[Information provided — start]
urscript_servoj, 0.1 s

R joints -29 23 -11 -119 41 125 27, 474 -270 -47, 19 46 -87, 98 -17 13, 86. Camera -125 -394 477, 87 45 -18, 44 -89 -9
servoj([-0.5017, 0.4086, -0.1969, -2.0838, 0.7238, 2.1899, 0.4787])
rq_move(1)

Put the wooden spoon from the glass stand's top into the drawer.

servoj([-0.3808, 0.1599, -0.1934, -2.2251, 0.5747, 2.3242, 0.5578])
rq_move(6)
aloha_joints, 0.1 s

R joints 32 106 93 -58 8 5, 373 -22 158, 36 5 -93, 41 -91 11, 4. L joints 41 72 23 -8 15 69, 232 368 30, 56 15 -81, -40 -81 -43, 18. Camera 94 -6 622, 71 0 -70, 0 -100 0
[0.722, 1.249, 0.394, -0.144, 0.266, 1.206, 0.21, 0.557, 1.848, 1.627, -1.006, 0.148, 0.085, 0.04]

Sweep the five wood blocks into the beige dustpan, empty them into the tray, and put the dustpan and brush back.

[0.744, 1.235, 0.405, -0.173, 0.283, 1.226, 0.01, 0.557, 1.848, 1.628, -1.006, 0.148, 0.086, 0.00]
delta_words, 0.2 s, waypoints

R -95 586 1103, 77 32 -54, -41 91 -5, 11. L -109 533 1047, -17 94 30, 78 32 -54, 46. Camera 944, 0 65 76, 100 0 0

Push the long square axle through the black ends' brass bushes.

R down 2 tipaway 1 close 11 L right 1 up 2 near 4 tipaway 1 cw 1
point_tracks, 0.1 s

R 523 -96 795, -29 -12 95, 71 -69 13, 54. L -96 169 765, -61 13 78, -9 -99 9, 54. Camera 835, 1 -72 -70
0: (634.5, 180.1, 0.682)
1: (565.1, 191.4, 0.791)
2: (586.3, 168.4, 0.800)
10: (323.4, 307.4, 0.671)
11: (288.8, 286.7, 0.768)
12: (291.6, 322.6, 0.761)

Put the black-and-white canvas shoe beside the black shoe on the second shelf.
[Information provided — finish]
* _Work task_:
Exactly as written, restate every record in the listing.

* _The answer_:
urscript_servoj, 0.1 s

R joints -29 23 -11 -119 41 125 27, 474 -270 -47, 19 46 -87, 98 -17 13, 86. Camera -125 -394 477, 87 45 -18, 44 -89 -9
servoj([-0.5017, 0.4086, -0.1969, -2.0838, 0.7238, 2.1899, 0.4787])
rq_move(1)

Put the wooden spoon from the glass stand's top into the drawer.

servoj([-0.3808, 0.1599, -0.1934, -2.2251, 0.5747, 2.3242, 0.5578])
rq_move(6)
aloha_joints, 0.1 s

R joints 32 106 93 -58 8 5, 373 -22 158, 36 5 -93, 41 -91 11, 4. L joints 41 72 23 -8 15 69, 232 368 30, 56 15 -81, -40 -81 -43, 18. Camera 94 -6 622, 71 0 -70, 0 -100 0
[0.722, 1.249, 0.394, -0.144, 0.266, 1.206, 0.21, 0.557, 1.848, 1.627, -1.006, 0.148, 0.085, 0.04]

Sweep the five wood blocks into the beige dustpan, empty them into the tray, and put the dustpan and brush back.

[0.744, 1.235, 0.405, -0.173, 0.283, 1.226, 0.01, 0.557, 1.848, 1.628, -1.006, 0.148, 0.086, 0.00]
delta_words, 0.2 s, waypoints

R -95 586 1103, 77 32 -54, -41 91 -5, 11. L -109 533 1047, -17 94 30, 78 32 -54, 46. Camera 944, 0 65 76, 100 0 0

Push the long square axle through the black ends' brass bushes.

R down 2 tipaway 1 close 11 L right 1 up 2 near 4 tipaway 1 cw 1
point_tracks, 0.1 s

R 523 -96 795, -29 -12 95, 71 -69 13, 54. L -96 169 765, -61 13 78, -9 -99 9, 54. Camera 835, 1 -72 -70
0: (634.5, 180.1, 0.682)
1: (565.1, 191.4, 0.791)
2: (586.3, 168.4, 0.800)
10: (323.4, 307.4, 0.671)
11: (288.8, 286.7, 0.768)
12: (291.6, 322.6, 0.761)

Put the black-and-white canvas shoe beside the black shoe on the second shelf.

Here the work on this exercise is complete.